【西原】子、孫、ひ孫、そして、やしゃご-。カジマヤーを迎える宜野湾市の森田吉子さん(95)を囲み、計5世代の親戚約40人が6日、西原マリンパークで毎年恒例のビーチパーリーをした。うち3世代18人は、35年前から模合を続けているメンバー。「親戚なのに赤の他人と変わらなくなっちゃうなんて、寂しいじゃないか」。“吉子おばあ”を慕うビッグ・ファミリーがいる。(平島夏実)

森田吉子さん(手前中央)を囲む親戚一同=6日、西原マリンパーク

 模合は、吉子さんの子どもである賢治さん(71)、元子さん(66)、次雄さん(64)、なごみさん(61)、賢和さん(享年38)の5人が始めた。毎月持ち回りで自宅を開放し、積立金を使って夏はビーチパーリー、冬はホテル会場で忘年会を開いてきた。10年前に幹事を孫世代へ引き継ぎ、2カ月に1度、自宅代わりに食堂や居酒屋に集まる。

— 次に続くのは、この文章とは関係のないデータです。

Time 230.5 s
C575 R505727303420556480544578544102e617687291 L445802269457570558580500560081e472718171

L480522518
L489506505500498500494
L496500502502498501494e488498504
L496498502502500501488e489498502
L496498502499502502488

 「賢治のひ孫のリアと、俺の孫の夢乃が幼なじみなんだよ? 普通だったら遠すぎて他人だよ」

 次雄さんは熱弁を振るう。

 「誰の子どもかじゃなくて、みんなの子ども。みんなでかわいがるんだよ。俺は自慢できるね」

 一族との結婚は入会が“条件”。賢治さんの長女の婿、平田武さん(64)は結婚と同時に参加し、次雄さんの長男の嫁、森田直子さん(37)は「居心地がいい」と交際当時から加わった。

 吉子さんは、模合を「群星(むるぶし)会」と名付けた。孫の與那原美奈子さん(38)と宮里久美子さん(38)のおなかには女の子が育っており、星の数は今後もますます増える予定だ。2人は、物心ついたころから群星会主催のハンドボール大会などで遊んだといい、「自分の子どもにも同じ楽しみをさせてあげたい」と声を弾ませる。

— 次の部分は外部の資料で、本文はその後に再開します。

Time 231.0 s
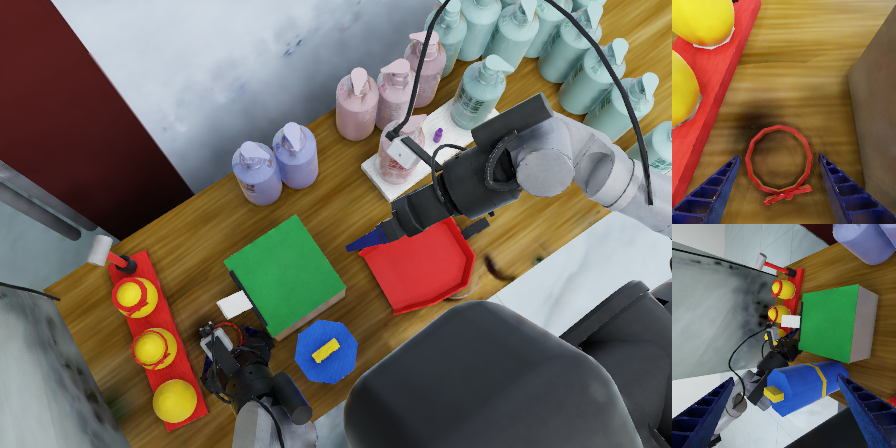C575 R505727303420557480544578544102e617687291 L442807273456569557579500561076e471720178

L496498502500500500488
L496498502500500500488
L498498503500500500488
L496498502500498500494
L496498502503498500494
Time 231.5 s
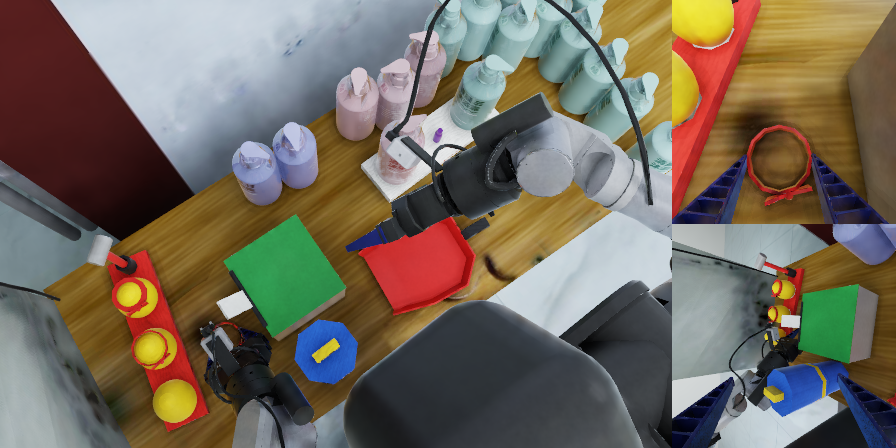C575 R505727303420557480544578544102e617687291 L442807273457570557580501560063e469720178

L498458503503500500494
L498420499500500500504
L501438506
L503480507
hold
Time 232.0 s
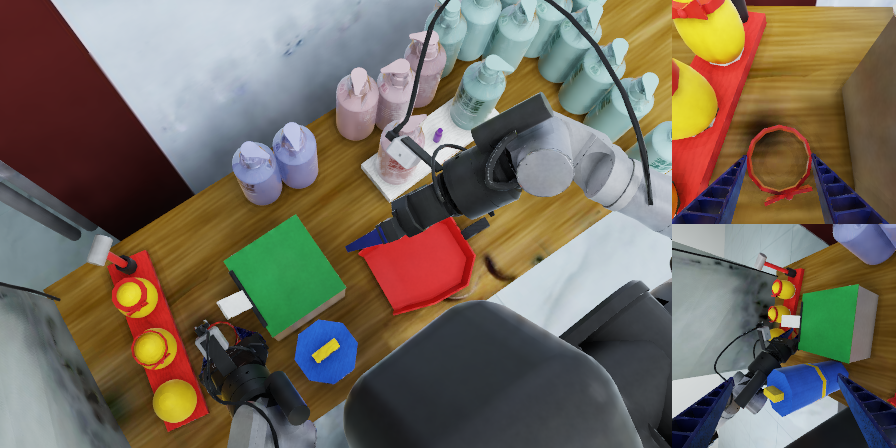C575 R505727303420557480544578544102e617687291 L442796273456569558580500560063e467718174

 マリンパークのあずまやで大人たちにお酒が回ったころ、血のつながった子どもたち10人がスイカ割りを始めた。

 與那原琉亜君(10)は、目隠しのタオルを巻いてもらって「アガッ」。お姉さん格の積愛美(まなみ)さん(8)が、野球バットを持って5回まわるよう数える。「もっと前だよ、前!」と屋我洋希(はるき)君(6)。「行け行けー」と積勇斗君(6)も声援を送る。スイカから真っ赤な果肉がこぼれた時、あずまやから声があがった。

 「小さい星が集まって大きな力になる。発端の吉子がどんなにすごいかってことよ」。